Before the incident occurred, retired geologist Dave Taylor wrote to the editors of the Silverton Standard & the Miner newspaper detailing how the EPA would foul the Animas River on purpose in order to secure superfund money.
Taylor wrote: “Based on my 47 years of experience as a professional geologist, it appears to me that the EPA is setting your town and the area up for a possible Superfund blitzkrieg.”
Natural News reports:
Superfund is, according to the EPA’s website,
the name given to the environmental program established to address abandoned hazardous waste sites. It is also the name of the fund established by the Comprehensive Environmental Response, Compensation and Liability Act of 1980, as amended…. It allows the EPA to clean up such sites and to compel responsible parties to perform cleanups or reimburse the government for EPA-lead cleanups.
Taylor references a June meeting between the newspaper’s editors and a representative from the EPA, who reportedly told them “we don’t have an agenda” – meaning the agency – a statement which Taylor described as “either ignorant naivety or an outright falsehood.”
He went on to lay out “the scenario that will occur based on my experience,” in which he says that, after the plugging of the breached dam, exfiltrating water will be retained behind the ramparts, “accumulating at a rate of approximately 500 gallons per minute.”
In the long run, he believes the “grand experiment” of essentially putting a cork back in the bottle will “fail.” Then, he believes, the EPA will come back and say that, since its plan failed, “we will have to build a treatment plant at a cost to taxpayers” of hundreds of millions of dollars.
“Reading between the lines, I believe that has been the EPA’s plan all along,” Taylor continued. The proposed plugging plan, he says, was EPA’s way of getting its foot in the door “to justify their hidden agenda for construction of a treatment plant.
Silence is deafening
“After all,” he continued, “with a budget of $8.2 billion and 17,000 employees, the EPA needs new, big projects to feed and justify their existence.”
As noted further by Natural News editor Mike Adams, the Health Ranger, whatever the motivation of the EPA, environmentalists are currently engaged in a double standard.
“If this kind of behavior were exhibited by an oil company, environmentalists would be screaming for the arrest and imprisonment of the CEO,” he wrote in a recent article. “But somehow when the government becomes America’s worst polluter, the lies and cover-ups are all quietly excused, it seems.”
As further noted by The Washington Times, though the Gold King Mine spill is not on the same level as the BP oil spill in the Gulf of Mexico in 2010. President Obama was quick to criticize the oil giant, famously saying he was looking for someone’s “ass to kick” while prompting Ken Salazar, then the Interior secretary, to keep his “boot on the neck” of BP.

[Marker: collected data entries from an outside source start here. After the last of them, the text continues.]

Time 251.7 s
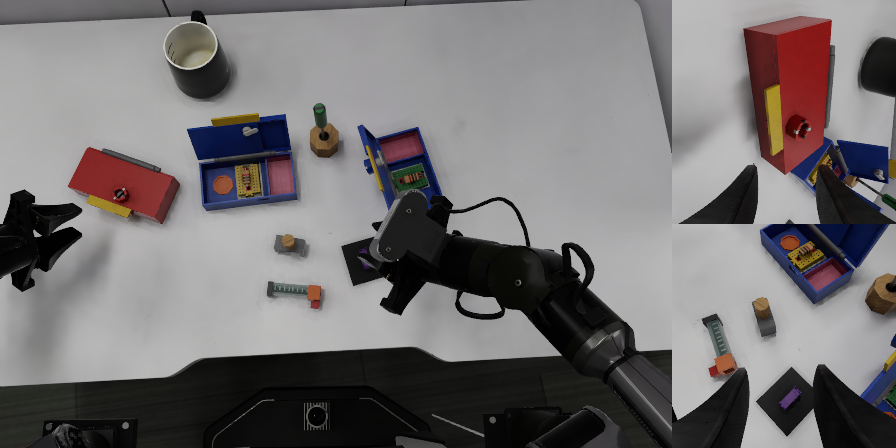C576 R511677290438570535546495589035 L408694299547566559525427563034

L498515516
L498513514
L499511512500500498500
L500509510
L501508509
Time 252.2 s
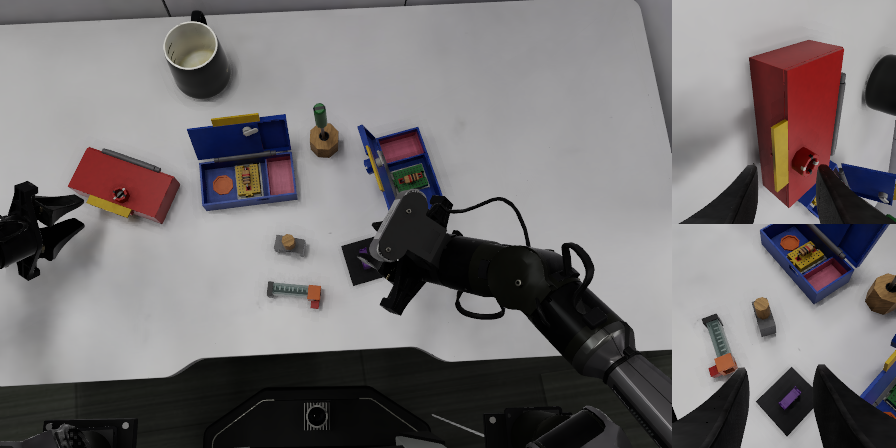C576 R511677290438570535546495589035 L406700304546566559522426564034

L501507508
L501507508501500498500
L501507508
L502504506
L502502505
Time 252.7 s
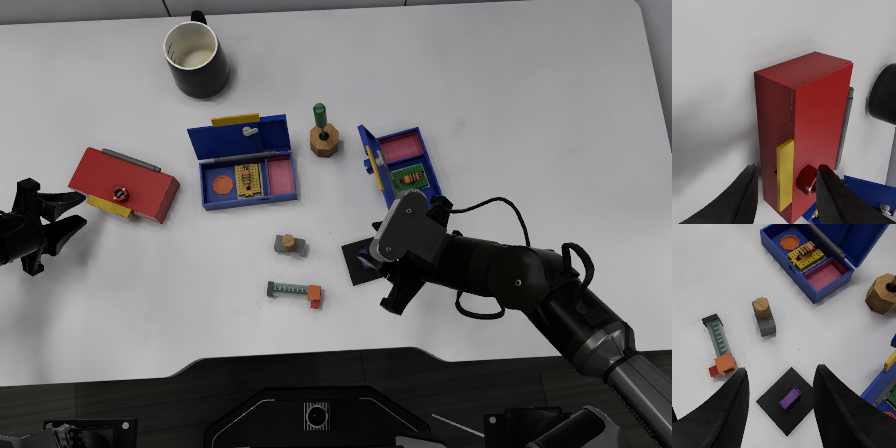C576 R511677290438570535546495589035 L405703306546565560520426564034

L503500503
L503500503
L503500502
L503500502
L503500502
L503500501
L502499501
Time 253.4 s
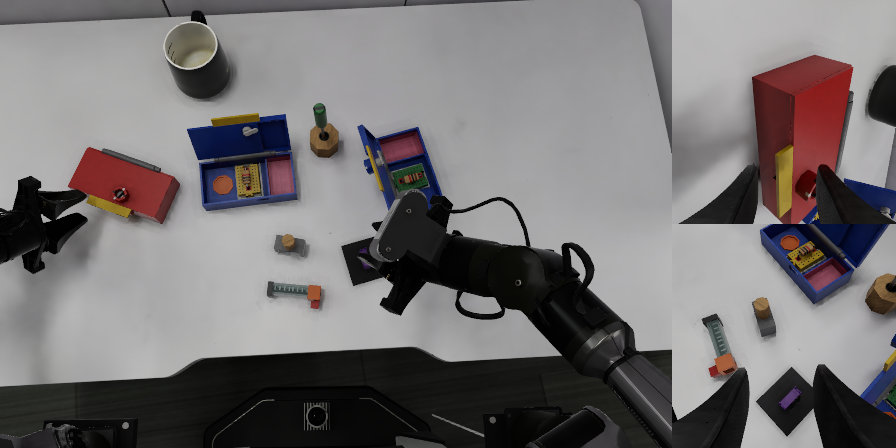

No one really expects that anyone at EPA will be fined or lose their job, however. After all, when government causes these sorts of disasters, they are “accidents,” but when it happens to a private corporation – especially one as “politically incorrect” as Big Oil – then it’s “incompetence” that must be resolved through fines and other punitive action.
Meanwhile, Obama’s continued silence on his EPA’s mistake is deafening.